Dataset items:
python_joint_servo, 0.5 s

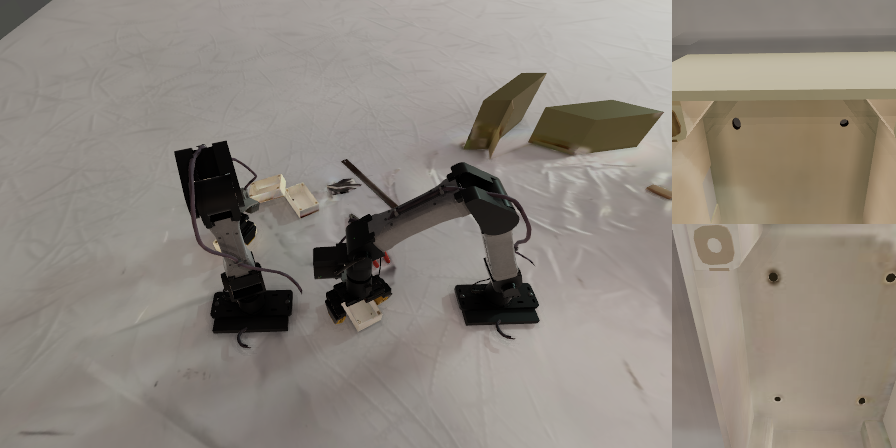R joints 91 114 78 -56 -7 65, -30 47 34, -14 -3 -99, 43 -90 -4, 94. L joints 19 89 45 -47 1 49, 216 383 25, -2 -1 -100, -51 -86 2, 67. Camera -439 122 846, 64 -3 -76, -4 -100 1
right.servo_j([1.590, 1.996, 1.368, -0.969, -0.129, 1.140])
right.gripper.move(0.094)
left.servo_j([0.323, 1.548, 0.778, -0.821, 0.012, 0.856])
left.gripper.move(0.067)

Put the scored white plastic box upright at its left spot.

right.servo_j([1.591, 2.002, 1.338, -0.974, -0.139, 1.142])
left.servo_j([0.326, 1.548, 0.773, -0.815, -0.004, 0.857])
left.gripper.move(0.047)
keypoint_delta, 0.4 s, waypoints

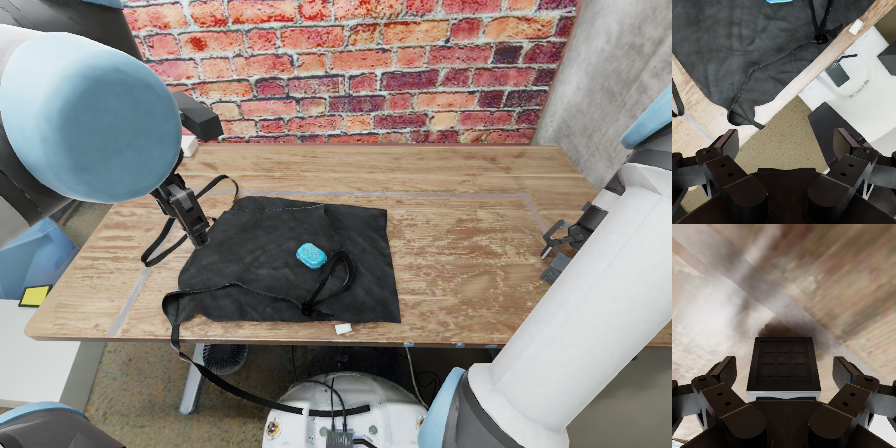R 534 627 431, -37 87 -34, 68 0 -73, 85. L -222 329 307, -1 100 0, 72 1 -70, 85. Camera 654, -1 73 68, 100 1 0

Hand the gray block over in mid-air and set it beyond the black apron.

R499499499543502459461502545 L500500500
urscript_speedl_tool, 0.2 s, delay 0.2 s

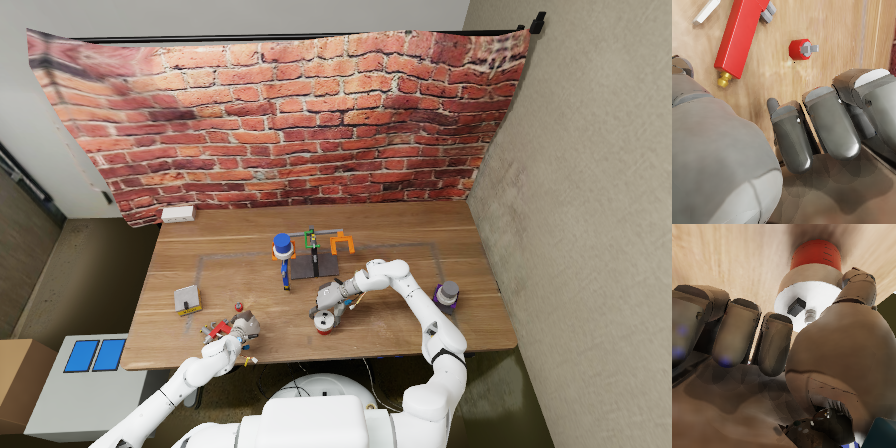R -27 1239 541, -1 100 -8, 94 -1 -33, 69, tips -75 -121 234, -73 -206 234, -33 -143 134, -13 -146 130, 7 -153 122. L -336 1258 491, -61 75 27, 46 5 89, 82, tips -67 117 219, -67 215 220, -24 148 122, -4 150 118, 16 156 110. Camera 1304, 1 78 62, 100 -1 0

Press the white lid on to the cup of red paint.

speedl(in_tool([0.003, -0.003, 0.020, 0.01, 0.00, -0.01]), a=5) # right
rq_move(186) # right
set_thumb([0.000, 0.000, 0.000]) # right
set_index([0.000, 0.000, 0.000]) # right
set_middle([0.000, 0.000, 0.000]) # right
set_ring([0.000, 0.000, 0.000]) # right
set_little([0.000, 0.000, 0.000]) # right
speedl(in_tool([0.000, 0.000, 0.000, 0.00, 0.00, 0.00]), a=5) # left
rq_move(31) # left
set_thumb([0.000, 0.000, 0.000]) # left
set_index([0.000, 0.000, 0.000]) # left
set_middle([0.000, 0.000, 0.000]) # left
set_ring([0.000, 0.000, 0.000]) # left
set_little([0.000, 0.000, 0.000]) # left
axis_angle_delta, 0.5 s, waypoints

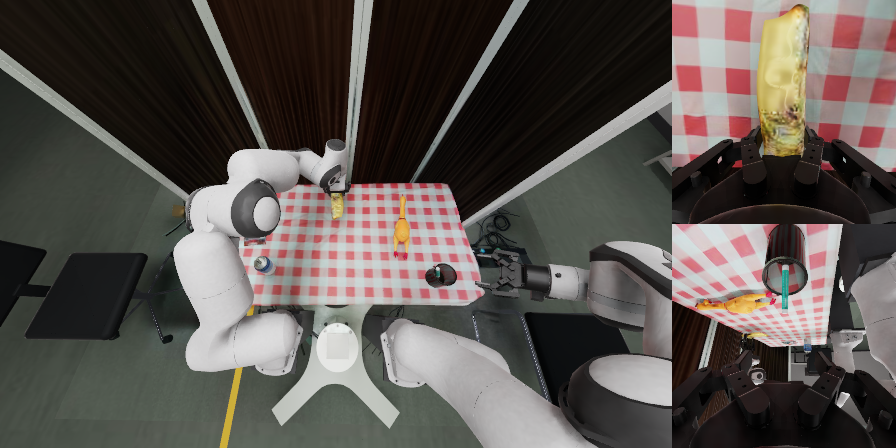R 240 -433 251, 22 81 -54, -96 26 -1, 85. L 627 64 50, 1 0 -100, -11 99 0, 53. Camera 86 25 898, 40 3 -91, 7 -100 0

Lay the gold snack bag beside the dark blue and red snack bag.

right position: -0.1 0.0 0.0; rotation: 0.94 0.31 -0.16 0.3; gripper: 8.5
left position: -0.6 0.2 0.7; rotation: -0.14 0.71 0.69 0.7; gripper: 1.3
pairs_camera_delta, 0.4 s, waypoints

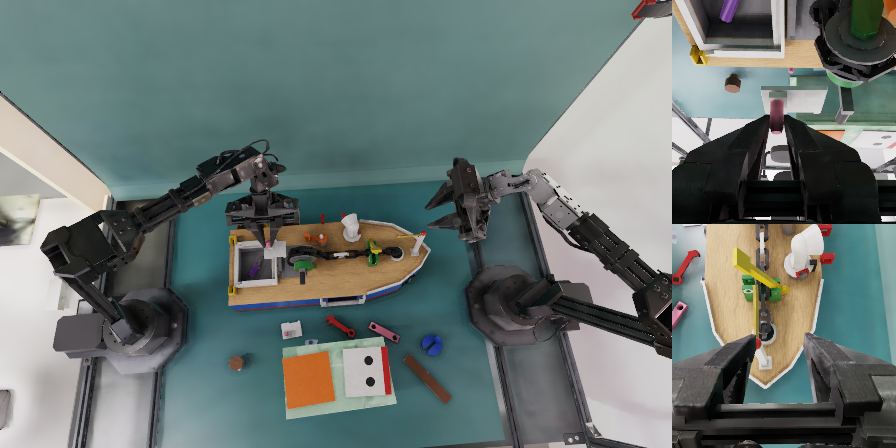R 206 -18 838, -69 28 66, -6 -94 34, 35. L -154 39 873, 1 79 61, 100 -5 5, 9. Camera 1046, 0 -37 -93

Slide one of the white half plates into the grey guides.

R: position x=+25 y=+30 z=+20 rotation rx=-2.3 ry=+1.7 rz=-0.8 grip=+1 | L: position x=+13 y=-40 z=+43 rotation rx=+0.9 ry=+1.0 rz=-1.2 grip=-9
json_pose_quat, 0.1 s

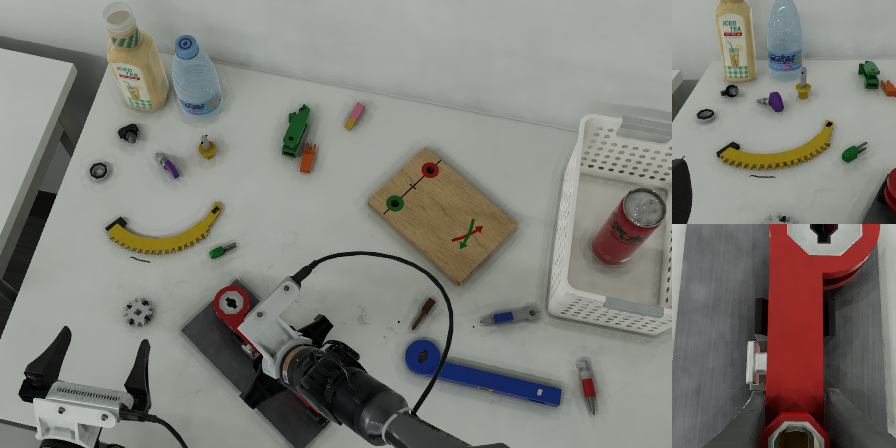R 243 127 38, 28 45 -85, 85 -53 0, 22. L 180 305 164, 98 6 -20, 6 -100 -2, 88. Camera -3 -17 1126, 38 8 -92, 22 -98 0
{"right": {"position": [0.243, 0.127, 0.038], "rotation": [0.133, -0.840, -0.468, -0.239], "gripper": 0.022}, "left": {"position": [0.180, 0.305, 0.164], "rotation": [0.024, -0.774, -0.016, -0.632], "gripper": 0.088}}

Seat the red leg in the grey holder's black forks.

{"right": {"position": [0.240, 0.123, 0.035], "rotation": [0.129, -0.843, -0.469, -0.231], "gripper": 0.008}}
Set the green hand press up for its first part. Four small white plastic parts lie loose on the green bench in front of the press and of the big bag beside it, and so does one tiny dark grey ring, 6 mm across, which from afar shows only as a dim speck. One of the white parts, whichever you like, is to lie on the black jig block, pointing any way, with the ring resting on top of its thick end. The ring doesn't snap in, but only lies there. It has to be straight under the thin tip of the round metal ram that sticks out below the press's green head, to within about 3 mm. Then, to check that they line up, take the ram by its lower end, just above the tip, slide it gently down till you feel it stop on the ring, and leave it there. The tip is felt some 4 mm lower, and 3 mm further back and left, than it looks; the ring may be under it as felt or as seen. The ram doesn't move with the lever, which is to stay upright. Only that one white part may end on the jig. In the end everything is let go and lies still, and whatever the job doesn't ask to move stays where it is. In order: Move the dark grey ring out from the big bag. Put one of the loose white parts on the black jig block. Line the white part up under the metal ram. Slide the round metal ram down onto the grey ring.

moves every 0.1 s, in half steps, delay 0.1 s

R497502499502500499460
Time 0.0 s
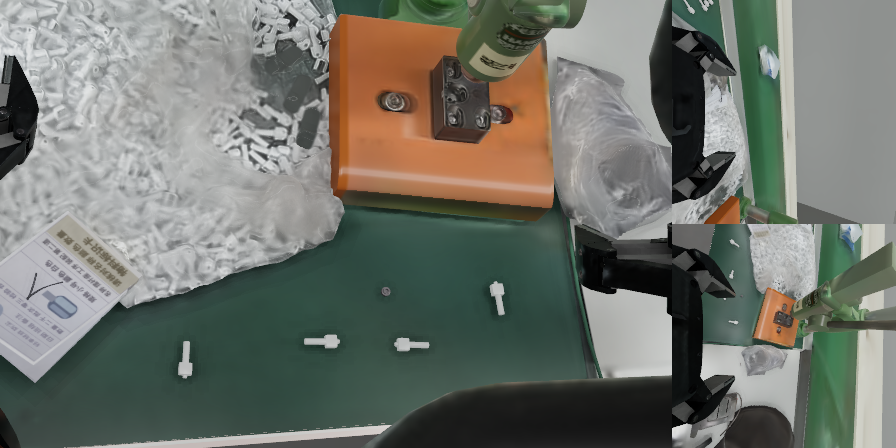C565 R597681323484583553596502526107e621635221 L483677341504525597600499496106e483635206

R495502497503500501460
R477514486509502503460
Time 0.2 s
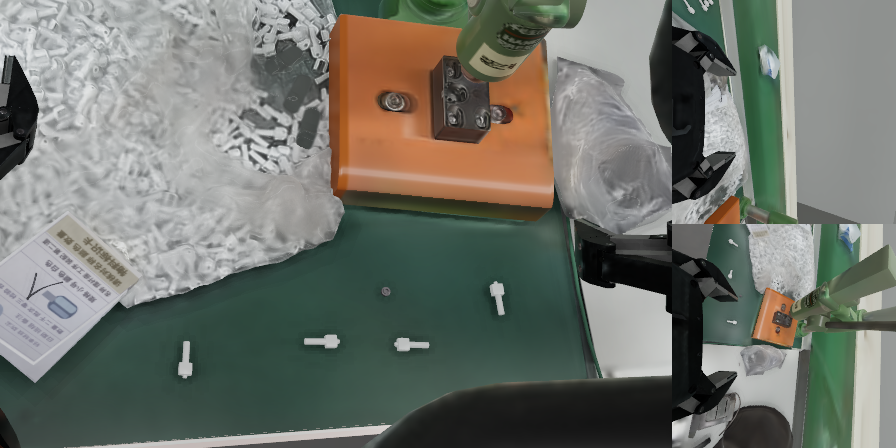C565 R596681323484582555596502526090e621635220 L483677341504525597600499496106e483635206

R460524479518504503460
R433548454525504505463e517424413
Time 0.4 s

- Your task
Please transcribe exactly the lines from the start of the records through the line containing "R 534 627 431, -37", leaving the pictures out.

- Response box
python_joint_servo, 0.5 s

R joints 91 114 78 -56 -7 65, -30 47 34, -14 -3 -99, 43 -90 -4, 94. L joints 19 89 45 -47 1 49, 216 383 25, -2 -1 -100, -51 -86 2, 67. Camera -439 122 846, 64 -3 -76, -4 -100 1
right.servo_j([1.590, 1.996, 1.368, -0.969, -0.129, 1.140])
right.gripper.move(0.094)
left.servo_j([0.323, 1.548, 0.778, -0.821, 0.012, 0.856])
left.gripper.move(0.067)

Put the scored white plastic box upright at its left spot.

right.servo_j([1.591, 2.002, 1.338, -0.974, -0.139, 1.142])
left.servo_j([0.326, 1.548, 0.773, -0.815, -0.004, 0.857])
left.gripper.move(0.047)
keypoint_delta, 0.4 s, waypoints

R 534 627 431, -37 87 -34, 68 0 -73, 85. L -222 329 307, -1 100 0, 72 1 -70, 85. Camera 654, -1 73 68, 100 1 0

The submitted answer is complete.